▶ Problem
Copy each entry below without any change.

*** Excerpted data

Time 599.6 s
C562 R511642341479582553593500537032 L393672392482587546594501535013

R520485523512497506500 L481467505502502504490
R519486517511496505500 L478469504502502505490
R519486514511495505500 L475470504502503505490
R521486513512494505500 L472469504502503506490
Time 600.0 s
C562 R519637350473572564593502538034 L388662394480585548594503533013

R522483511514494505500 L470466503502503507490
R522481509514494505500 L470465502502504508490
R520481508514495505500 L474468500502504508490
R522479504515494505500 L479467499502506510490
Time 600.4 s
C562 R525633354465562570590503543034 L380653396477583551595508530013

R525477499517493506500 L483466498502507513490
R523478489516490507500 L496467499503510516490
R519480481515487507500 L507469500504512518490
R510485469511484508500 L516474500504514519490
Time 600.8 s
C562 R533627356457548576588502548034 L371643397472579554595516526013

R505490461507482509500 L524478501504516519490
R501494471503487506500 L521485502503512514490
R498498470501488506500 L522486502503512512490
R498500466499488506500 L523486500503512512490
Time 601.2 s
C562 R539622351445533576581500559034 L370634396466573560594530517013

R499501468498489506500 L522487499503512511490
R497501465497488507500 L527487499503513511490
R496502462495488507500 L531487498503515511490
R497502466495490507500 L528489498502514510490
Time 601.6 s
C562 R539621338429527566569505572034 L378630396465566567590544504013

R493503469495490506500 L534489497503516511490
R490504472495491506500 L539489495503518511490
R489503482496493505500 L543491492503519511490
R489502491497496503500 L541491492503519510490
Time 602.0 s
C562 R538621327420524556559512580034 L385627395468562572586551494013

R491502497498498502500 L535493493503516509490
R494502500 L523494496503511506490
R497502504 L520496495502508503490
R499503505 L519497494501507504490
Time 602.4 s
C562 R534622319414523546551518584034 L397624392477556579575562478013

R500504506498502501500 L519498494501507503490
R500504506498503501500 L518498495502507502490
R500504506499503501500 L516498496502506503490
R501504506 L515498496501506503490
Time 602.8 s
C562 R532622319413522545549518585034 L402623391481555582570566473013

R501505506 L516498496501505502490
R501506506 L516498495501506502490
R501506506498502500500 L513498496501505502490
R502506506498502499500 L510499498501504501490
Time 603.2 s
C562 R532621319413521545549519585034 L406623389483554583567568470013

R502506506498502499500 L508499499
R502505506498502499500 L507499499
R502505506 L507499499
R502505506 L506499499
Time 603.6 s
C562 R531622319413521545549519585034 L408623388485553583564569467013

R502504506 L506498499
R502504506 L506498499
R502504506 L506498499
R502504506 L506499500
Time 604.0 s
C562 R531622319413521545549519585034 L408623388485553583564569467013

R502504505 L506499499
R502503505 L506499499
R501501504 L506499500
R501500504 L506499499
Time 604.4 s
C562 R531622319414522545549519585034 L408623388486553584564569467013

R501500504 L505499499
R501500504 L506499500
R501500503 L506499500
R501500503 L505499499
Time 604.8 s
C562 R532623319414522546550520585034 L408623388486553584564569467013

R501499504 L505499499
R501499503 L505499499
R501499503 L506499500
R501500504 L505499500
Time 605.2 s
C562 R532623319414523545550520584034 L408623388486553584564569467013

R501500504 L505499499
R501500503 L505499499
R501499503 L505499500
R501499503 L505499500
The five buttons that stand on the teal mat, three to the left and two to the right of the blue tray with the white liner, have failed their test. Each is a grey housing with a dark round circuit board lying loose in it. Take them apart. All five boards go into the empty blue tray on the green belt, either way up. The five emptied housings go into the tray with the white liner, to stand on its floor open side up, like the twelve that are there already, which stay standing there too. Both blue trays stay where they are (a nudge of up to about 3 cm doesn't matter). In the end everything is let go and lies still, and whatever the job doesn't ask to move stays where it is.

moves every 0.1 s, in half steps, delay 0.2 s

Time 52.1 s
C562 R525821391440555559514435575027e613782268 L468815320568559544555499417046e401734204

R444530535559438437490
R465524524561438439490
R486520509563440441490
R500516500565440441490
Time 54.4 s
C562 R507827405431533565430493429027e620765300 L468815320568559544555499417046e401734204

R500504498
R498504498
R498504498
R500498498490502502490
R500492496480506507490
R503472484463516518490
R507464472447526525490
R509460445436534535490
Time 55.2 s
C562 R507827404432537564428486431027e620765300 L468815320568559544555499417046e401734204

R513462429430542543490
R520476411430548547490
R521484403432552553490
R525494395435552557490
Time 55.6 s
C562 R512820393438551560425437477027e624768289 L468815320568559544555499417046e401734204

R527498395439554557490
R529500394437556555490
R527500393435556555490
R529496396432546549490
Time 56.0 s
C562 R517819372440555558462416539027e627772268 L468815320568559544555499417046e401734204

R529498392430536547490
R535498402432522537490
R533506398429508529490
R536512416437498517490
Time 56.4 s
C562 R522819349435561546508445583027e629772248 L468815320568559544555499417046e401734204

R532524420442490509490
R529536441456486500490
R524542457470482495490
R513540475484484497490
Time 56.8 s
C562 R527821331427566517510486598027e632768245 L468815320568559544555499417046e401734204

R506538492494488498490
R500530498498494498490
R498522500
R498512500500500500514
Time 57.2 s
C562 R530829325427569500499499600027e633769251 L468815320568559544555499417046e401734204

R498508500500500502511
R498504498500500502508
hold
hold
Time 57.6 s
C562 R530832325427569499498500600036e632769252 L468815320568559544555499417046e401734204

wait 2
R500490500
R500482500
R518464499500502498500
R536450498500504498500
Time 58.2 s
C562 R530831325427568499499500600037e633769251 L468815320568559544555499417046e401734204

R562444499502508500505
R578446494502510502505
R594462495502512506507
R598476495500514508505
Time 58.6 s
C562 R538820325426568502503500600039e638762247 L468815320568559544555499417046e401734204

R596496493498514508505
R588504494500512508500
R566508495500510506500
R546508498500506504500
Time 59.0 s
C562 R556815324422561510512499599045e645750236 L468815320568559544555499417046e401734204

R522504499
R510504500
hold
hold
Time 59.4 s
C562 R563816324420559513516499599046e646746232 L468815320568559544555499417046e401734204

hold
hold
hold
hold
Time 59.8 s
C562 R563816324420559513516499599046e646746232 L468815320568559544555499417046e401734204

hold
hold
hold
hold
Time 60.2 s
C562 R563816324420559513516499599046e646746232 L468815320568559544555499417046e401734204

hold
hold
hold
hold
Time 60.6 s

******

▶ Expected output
Time 599.6 s
C562 R511642341479582553593500537032 L393672392482587546594501535013

R520485523512497506500 L481467505502502504490
R519486517511496505500 L478469504502502505490
R519486514511495505500 L475470504502503505490
R521486513512494505500 L472469504502503506490
Time 600.0 s
C562 R519637350473572564593502538034 L388662394480585548594503533013

R522483511514494505500 L470466503502503507490
R522481509514494505500 L470465502502504508490
R520481508514495505500 L474468500502504508490
R522479504515494505500 L479467499502506510490
Time 600.4 s
C562 R525633354465562570590503543034 L380653396477583551595508530013

R525477499517493506500 L483466498502507513490
R523478489516490507500 L496467499503510516490
R519480481515487507500 L507469500504512518490
R510485469511484508500 L516474500504514519490
Time 600.8 s
C562 R533627356457548576588502548034 L371643397472579554595516526013

R505490461507482509500 L524478501504516519490
R501494471503487506500 L521485502503512514490
R498498470501488506500 L522486502503512512490
R498500466499488506500 L523486500503512512490
Time 601.2 s
C562 R539622351445533576581500559034 L370634396466573560594530517013

R499501468498489506500 L522487499503512511490
R497501465497488507500 L527487499503513511490
R496502462495488507500 L531487498503515511490
R497502466495490507500 L528489498502514510490
Time 601.6 s
C562 R539621338429527566569505572034 L378630396465566567590544504013

R493503469495490506500 L534489497503516511490
R490504472495491506500 L539489495503518511490
R489503482496493505500 L543491492503519511490
R489502491497496503500 L541491492503519510490
Time 602.0 s
C562 R538621327420524556559512580034 L385627395468562572586551494013

R491502497498498502500 L535493493503516509490
R494502500 L523494496503511506490
R497502504 L520496495502508503490
R499503505 L519497494501507504490
Time 602.4 s
C562 R534622319414523546551518584034 L397624392477556579575562478013

R500504506498502501500 L519498494501507503490
R500504506498503501500 L518498495502507502490
R500504506499503501500 L516498496502506503490
R501504506 L515498496501506503490
Time 602.8 s
C562 R532622319413522545549518585034 L402623391481555582570566473013

R501505506 L516498496501505502490
R501506506 L516498495501506502490
R501506506498502500500 L513498496501505502490
R502506506498502499500 L510499498501504501490
Time 603.2 s
C562 R532621319413521545549519585034 L406623389483554583567568470013

R502506506498502499500 L508499499
R502505506498502499500 L507499499
R502505506 L507499499
R502505506 L506499499
Time 603.6 s
C562 R531622319413521545549519585034 L408623388485553583564569467013

R502504506 L506498499
R502504506 L506498499
R502504506 L506498499
R502504506 L506499500
Time 604.0 s
C562 R531622319413521545549519585034 L408623388485553583564569467013

R502504505 L506499499
R502503505 L506499499
R501501504 L506499500
R501500504 L506499499
Time 604.4 s
C562 R531622319414522545549519585034 L408623388486553584564569467013

R501500504 L505499499
R501500504 L506499500
R501500503 L506499500
R501500503 L505499499
Time 604.8 s
C562 R532623319414522546550520585034 L408623388486553584564569467013

R501499504 L505499499
R501499503 L505499499
R501499503 L506499500
R501500504 L505499500
Time 605.2 s
C562 R532623319414523545550520584034 L408623388486553584564569467013

R501500504 L505499499
R501500503 L505499499
R501499503 L505499500
R501499503 L505499500
The five buttons that stand on the teal mat, three to the left and two to the right of the blue tray with the white liner, have failed their test. Each is a grey housing with a dark round circuit board lying loose in it. Take them apart. All five boards go into the empty blue tray on the green belt, either way up. The five emptied housings go into the tray with the white liner, to stand on its floor open side up, like the twelve that are there already, which stay standing there too. Both blue trays stay where they are (a nudge of up to about 3 cm doesn't matter). In the end everything is let go and lies still, and whatever the job doesn't ask to move stays where it is.

moves every 0.1 s, in half steps, delay 0.2 s

Time 52.1 s
C562 R525821391440555559514435575027e613782268 L468815320568559544555499417046e401734204

R444530535559438437490
R465524524561438439490
R486520509563440441490
R500516500565440441490
Time 54.4 s
C562 R507827405431533565430493429027e620765300 L468815320568559544555499417046e401734204

R500504498
R498504498
R498504498
R500498498490502502490
R500492496480506507490
R503472484463516518490
R507464472447526525490
R509460445436534535490
Time 55.2 s
C562 R507827404432537564428486431027e620765300 L468815320568559544555499417046e401734204

R513462429430542543490
R520476411430548547490
R521484403432552553490
R525494395435552557490
Time 55.6 s
C562 R512820393438551560425437477027e624768289 L468815320568559544555499417046e401734204

R527498395439554557490
R529500394437556555490
R527500393435556555490
R529496396432546549490
Time 56.0 s
C562 R517819372440555558462416539027e627772268 L468815320568559544555499417046e401734204

R529498392430536547490
R535498402432522537490
R533506398429508529490
R536512416437498517490
Time 56.4 s
C562 R522819349435561546508445583027e629772248 L468815320568559544555499417046e401734204

R532524420442490509490
R529536441456486500490
R524542457470482495490
R513540475484484497490
Time 56.8 s
C562 R527821331427566517510486598027e632768245 L468815320568559544555499417046e401734204

R506538492494488498490
R500530498498494498490
R498522500
R498512500500500500514
Time 57.2 s
C562 R530829325427569500499499600027e633769251 L468815320568559544555499417046e401734204

R498508500500500502511
R498504498500500502508
hold
hold
Time 57.6 s
C562 R530832325427569499498500600036e632769252 L468815320568559544555499417046e401734204

wait 2
R500490500
R500482500
R518464499500502498500
R536450498500504498500
Time 58.2 s
C562 R530831325427568499499500600037e633769251 L468815320568559544555499417046e401734204

R562444499502508500505
R578446494502510502505
R594462495502512506507
R598476495500514508505
Time 58.6 s
C562 R538820325426568502503500600039e638762247 L468815320568559544555499417046e401734204

R596496493498514508505
R588504494500512508500
R566508495500510506500
R546508498500506504500
Time 59.0 s
C562 R556815324422561510512499599045e645750236 L468815320568559544555499417046e401734204

R522504499
R510504500
hold
hold
Time 59.4 s
C562 R563816324420559513516499599046e646746232 L468815320568559544555499417046e401734204

hold
hold
hold
hold
Time 59.8 s
C562 R563816324420559513516499599046e646746232 L468815320568559544555499417046e401734204

hold
hold
hold
hold
Time 60.2 s
C562 R563816324420559513516499599046e646746232 L468815320568559544555499417046e401734204

hold
hold
hold
hold
Time 60.6 s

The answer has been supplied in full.